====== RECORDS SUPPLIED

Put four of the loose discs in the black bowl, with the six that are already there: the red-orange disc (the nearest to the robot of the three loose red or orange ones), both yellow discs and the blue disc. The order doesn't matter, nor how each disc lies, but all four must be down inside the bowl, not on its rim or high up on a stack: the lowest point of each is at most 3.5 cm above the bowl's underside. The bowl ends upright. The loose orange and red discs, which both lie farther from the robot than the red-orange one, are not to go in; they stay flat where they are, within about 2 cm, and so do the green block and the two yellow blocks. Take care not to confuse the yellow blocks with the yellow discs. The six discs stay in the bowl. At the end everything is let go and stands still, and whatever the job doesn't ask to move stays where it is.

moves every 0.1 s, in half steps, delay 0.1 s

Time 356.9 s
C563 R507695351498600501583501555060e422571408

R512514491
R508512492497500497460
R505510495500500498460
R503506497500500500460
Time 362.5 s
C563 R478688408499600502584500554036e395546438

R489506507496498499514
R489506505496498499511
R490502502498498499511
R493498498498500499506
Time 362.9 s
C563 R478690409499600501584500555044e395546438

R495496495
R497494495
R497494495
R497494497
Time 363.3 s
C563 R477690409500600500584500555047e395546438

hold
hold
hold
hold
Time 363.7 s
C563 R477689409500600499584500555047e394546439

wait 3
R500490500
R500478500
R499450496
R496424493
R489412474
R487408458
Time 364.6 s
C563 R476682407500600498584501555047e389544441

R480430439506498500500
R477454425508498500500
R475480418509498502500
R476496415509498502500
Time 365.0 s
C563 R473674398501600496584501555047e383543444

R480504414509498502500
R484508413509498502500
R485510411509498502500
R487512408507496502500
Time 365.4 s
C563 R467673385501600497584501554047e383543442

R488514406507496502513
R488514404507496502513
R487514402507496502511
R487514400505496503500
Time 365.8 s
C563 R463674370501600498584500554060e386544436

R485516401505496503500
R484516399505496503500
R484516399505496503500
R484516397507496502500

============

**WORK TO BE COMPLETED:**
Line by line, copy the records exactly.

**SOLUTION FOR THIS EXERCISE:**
Put four of the loose discs in the black bowl, with the six that are already there: the red-orange disc (the nearest to the robot of the three loose red or orange ones), both yellow discs and the blue disc. The order doesn't matter, nor how each disc lies, but all four must be down inside the bowl, not on its rim or high up on a stack: the lowest point of each is at most 3.5 cm above the bowl's underside. The bowl ends upright. The loose orange and red discs, which both lie farther from the robot than the red-orange one, are not to go in; they stay flat where they are, within about 2 cm, and so do the green block and the two yellow blocks. Take care not to confuse the yellow blocks with the yellow discs. The six discs stay in the bowl. At the end everything is let go and stands still, and whatever the job doesn't ask to move stays where it is.

moves every 0.1 s, in half steps, delay 0.1 s

Time 356.9 s
C563 R507695351498600501583501555060e422571408

R512514491
R508512492497500497460
R505510495500500498460
R503506497500500500460
Time 362.5 s
C563 R478688408499600502584500554036e395546438

R489506507496498499514
R489506505496498499511
R490502502498498499511
R493498498498500499506
Time 362.9 s
C563 R478690409499600501584500555044e395546438

R495496495
R497494495
R497494495
R497494497
Time 363.3 s
C563 R477690409500600500584500555047e395546438

hold
hold
hold
hold
Time 363.7 s
C563 R477689409500600499584500555047e394546439

wait 3
R500490500
R500478500
R499450496
R496424493
R489412474
R487408458
Time 364.6 s
C563 R476682407500600498584501555047e389544441

R480430439506498500500
R477454425508498500500
R475480418509498502500
R476496415509498502500
Time 365.0 s
C563 R473674398501600496584501555047e383543444

R480504414509498502500
R484508413509498502500
R485510411509498502500
R487512408507496502500
Time 365.4 s
C563 R467673385501600497584501554047e383543442

R488514406507496502513
R488514404507496502513
R487514402507496502511
R487514400505496503500
Time 365.8 s
C563 R463674370501600498584500554060e386544436

R485516401505496503500
R484516399505496503500
R484516399505496503500
R484516397507496502500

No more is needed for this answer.